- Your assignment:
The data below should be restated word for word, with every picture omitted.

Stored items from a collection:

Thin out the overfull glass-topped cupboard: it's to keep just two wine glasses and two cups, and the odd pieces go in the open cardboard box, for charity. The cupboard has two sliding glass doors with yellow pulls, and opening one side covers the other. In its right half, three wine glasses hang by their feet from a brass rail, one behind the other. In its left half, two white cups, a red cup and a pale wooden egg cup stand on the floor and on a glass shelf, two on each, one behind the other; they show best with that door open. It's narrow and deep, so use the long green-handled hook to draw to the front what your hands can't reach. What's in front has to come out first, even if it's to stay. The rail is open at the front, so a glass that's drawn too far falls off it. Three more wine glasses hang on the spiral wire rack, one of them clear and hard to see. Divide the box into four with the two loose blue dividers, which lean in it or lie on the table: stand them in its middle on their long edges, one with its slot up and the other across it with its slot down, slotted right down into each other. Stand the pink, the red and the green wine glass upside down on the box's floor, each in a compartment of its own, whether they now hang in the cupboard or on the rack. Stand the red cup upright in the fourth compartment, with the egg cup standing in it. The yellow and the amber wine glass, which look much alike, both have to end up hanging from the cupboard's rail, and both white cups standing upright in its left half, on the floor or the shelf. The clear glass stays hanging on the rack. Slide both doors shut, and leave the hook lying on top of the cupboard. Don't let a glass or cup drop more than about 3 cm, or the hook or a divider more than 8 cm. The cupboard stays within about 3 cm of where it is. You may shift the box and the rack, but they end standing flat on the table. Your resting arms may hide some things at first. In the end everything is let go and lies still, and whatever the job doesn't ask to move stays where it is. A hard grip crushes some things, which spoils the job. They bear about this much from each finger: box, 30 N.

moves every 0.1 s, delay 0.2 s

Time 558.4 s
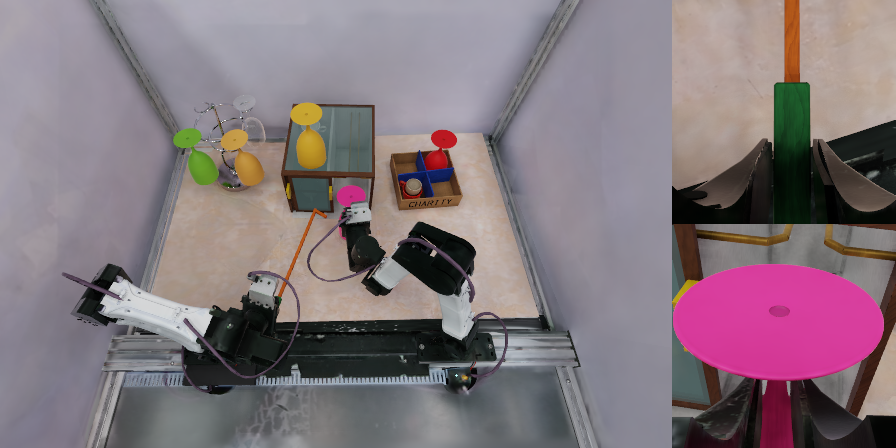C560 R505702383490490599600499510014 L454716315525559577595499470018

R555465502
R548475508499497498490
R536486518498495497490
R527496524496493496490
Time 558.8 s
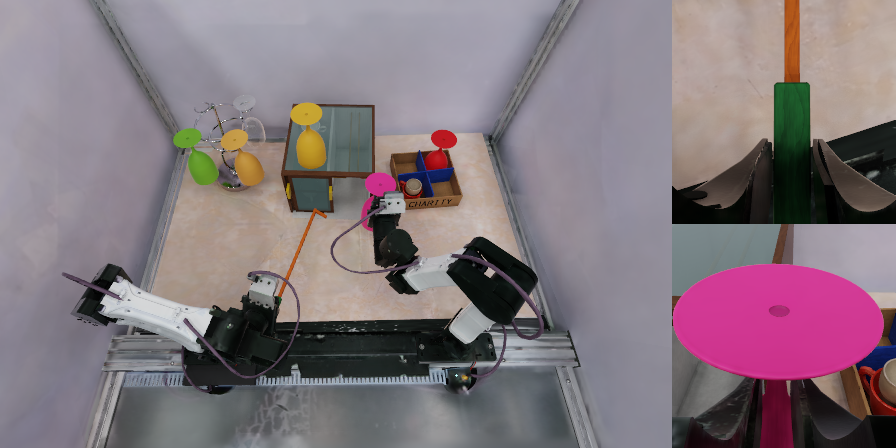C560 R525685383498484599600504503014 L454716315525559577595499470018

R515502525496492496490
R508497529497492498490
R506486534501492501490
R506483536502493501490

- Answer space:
Thin out the overfull glass-topped cupboard: it's to keep just two wine glasses and two cups, and the odd pieces go in the open cardboard box, for charity. The cupboard has two sliding glass doors with yellow pulls, and opening one side covers the other. In its right half, three wine glasses hang by their feet from a brass rail, one behind the other. In its left half, two white cups, a red cup and a pale wooden egg cup stand on the floor and on a glass shelf, two on each, one behind the other; they show best with that door open. It's narrow and deep, so use the long green-handled hook to draw to the front what your hands can't reach. What's in front has to come out first, even if it's to stay. The rail is open at the front, so a glass that's drawn too far falls off it. Three more wine glasses hang on the spiral wire rack, one of them clear and hard to see. Divide the box into four with the two loose blue dividers, which lean in it or lie on the table: stand them in its middle on their long edges, one with its slot up and the other across it with its slot down, slotted right down into each other. Stand the pink, the red and the green wine glass upside down on the box's floor, each in a compartment of its own, whether they now hang in the cupboard or on the rack. Stand the red cup upright in the fourth compartment, with the egg cup standing in it. The yellow and the amber wine glass, which look much alike, both have to end up hanging from the cupboard's rail, and both white cups standing upright in its left half, on the floor or the shelf. The clear glass stays hanging on the rack. Slide both doors shut, and leave the hook lying on top of the cupboard. Don't let a glass or cup drop more than about 3 cm, or the hook or a divider more than 8 cm. The cupboard stays within about 3 cm of where it is. You may shift the box and the rack, but they end standing flat on the table. Your resting arms may hide some things at first. In the end everything is let go and lies still, and whatever the job doesn't ask to move stays where it is. A hard grip crushes some things, which spoils the job. They bear about this much from each finger: box, 30 N.

moves every 0.1 s, delay 0.2 s

Time 558.4 s
C560 R505702383490490599600499510014 L454716315525559577595499470018

R555465502
R548475508499497498490
R536486518498495497490
R527496524496493496490
Time 558.8 s
C560 R525685383498484599600504503014 L454716315525559577595499470018

R515502525496492496490
R508497529497492498490
R506486534501492501490
R506483536502493501490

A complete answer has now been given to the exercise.